Bear Markets 1871 to Date: Duration and Magnitude by GREENBACKD
This week I’ve examined the course of bear markets from 1871 to date (really to March 2009, the end of the last bear market). This post is part 2 of last week’s post about the duration and magnitude of all bull market periods in U.S. stocks since 1871, which used the S&P 500 price series from Shiller’s publicly available database and the method adopted by Butler|Philbrick|Gordillo and Associates’ post What the Bull Giveth, the Bear Taketh Away. A bear market is defined as a drop in prices of at least 20 percent from any peak, and which lasted at least 3 months. A bull market was defined as a rise of at least 50 percent from the bear market low, over a period lasting at least 6 months.
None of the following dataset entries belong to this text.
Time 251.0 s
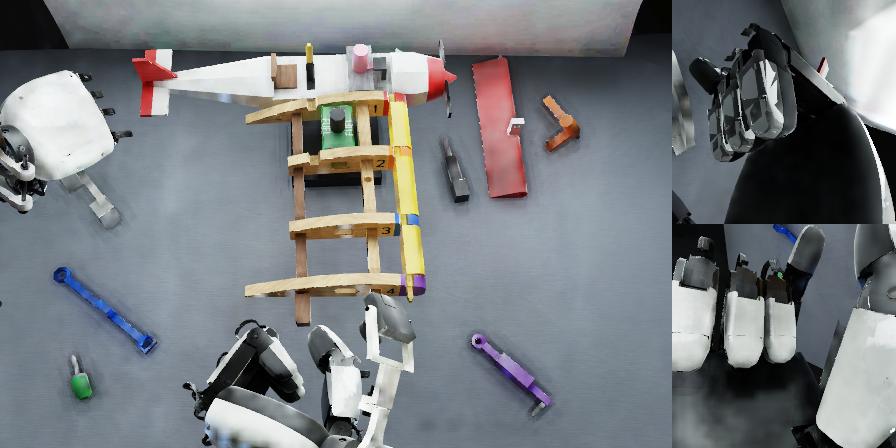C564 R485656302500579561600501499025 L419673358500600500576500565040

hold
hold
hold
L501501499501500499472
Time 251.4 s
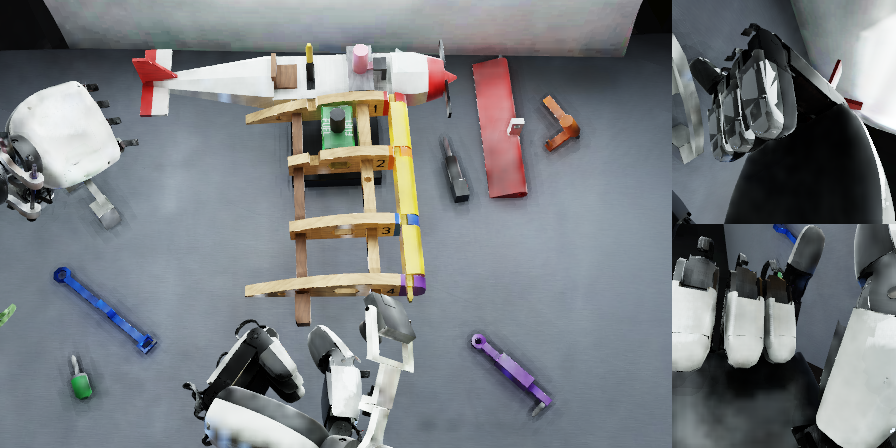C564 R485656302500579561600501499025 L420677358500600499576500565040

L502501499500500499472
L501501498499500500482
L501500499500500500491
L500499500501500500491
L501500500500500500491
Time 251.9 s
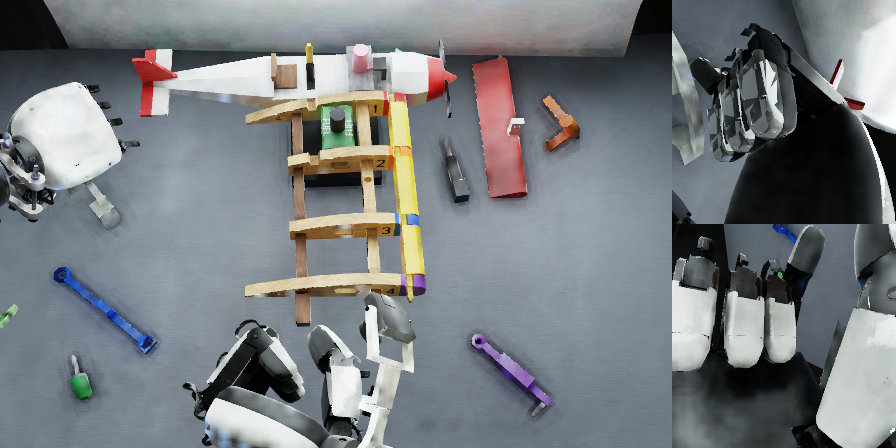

Chart 1 and Table 1 describe every bear market since 1871 in the S&P, including duration and magnitude information.
Chart 1. Bear Markets since 1871
Table 1. Bear Markets since 1871 – Statistics
The average bear market lasts 43 months–about 3 1/2 years–and wipes out 37 percent of the market’s gains. Butler et al. point out that a drop of this magnitude requires a gain of about 60 percent to break even. The average bull market since 1871 has gained 182 percent, so the first third of the bull is simply making back losses from the bear. If we could figure out a reliable means to avoid bear markets we could pocket all of that gain, but, as far as I am aware, none has every been found. Timing mechanisms based on valuation don’t work, and neither do timing mechanisms based on price action. Most timing mechanisms generate too many false positives–signals to exit when no bear eventuates–and so increase trading costs and tax events. Bear markets and volatility are simply the cost of doing business in the market.